TL;DR
GIST is a training-free image compositing tool that improves visual harmony in design pipelines by harmonizing disparate input elements without requiring retraining.
Contribution
We introduce GIST, a novel identity-preserving image compositor that seamlessly integrates into existing design pipelines to enhance visual harmony and aesthetic quality.
Findings
GIST significantly improves visual harmony in design pipelines.
Integration of GIST with existing methods enhances aesthetic quality.

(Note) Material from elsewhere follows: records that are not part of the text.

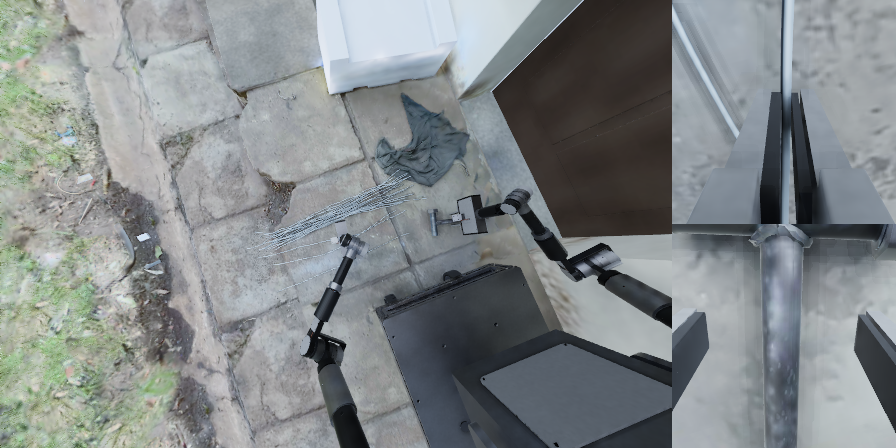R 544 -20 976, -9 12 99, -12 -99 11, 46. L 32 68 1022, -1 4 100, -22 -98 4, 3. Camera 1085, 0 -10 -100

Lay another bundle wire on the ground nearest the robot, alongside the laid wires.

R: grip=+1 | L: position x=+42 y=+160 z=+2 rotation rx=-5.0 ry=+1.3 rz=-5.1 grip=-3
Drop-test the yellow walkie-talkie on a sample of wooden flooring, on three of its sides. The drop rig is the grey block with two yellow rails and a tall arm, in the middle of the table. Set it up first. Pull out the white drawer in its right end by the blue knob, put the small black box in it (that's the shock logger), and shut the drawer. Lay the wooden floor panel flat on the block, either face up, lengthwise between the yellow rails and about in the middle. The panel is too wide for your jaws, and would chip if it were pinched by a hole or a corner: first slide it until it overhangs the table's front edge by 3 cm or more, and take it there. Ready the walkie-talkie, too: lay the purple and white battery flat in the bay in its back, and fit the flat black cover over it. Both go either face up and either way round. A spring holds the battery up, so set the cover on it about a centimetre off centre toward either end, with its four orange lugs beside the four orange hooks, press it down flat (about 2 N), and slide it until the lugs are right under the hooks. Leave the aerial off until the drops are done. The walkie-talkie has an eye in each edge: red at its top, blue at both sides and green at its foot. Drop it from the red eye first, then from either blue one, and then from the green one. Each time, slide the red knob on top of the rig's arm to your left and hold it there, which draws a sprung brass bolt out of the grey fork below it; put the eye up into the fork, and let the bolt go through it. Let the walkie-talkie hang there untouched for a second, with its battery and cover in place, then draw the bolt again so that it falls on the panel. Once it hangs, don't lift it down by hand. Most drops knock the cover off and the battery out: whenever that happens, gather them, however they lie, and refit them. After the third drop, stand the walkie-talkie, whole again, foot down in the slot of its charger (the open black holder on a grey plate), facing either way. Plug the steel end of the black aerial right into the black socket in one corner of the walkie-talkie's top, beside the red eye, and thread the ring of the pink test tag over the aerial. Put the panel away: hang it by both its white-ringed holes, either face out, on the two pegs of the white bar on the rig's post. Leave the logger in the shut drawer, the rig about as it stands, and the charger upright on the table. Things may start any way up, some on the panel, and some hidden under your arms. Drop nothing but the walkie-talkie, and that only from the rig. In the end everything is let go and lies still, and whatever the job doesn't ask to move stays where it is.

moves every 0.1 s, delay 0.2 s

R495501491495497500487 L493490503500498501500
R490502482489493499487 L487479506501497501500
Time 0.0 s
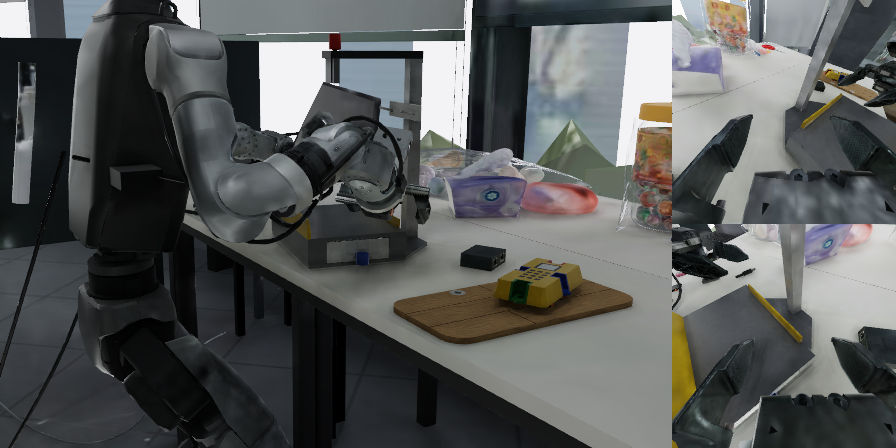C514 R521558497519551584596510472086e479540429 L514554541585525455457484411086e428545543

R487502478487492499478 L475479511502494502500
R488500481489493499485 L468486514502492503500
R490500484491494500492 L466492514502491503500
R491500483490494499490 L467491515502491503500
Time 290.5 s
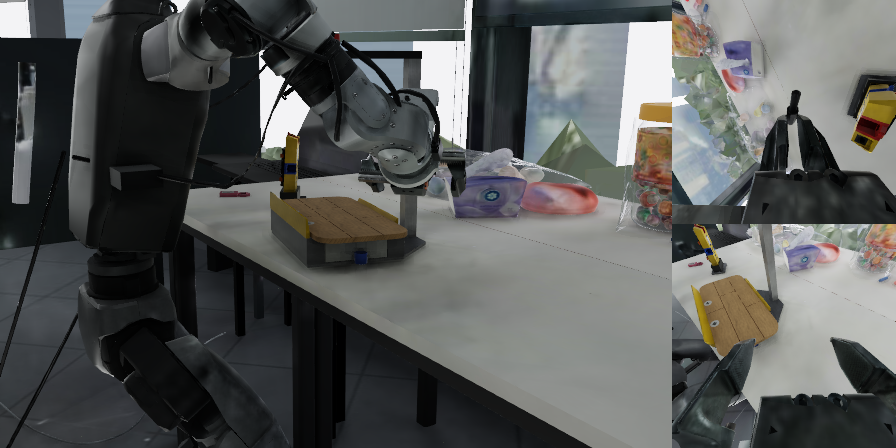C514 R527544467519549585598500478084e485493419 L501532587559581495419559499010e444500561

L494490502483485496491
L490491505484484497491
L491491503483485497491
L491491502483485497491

Validated by ratings and preferences from LLaVA-OV and GPT-4V.
Abstract
Graphic design creation involves harmoniously assembling multimodal components such as images, text, logos, and other visual assets collected from diverse sources, into a visually-appealing and cohesive design. Recent methods have largely focused on layout prediction or complementary element generation, while retaining input elements exactly, implicitly assuming that provided components are already stylistically harmonious. In practice, inputs often come from disparate sources and exhibit visual mismatch, making this assumption limiting. We argue that identity-preserving stylization and compositing of input elements is a critical missing ingredient for truly harmonized components-to-design pipelines. To this end, we propose GIST, a training-free, identity-preserving image compositor that sits between layout prediction and typography generation, and can be plugged into any existing…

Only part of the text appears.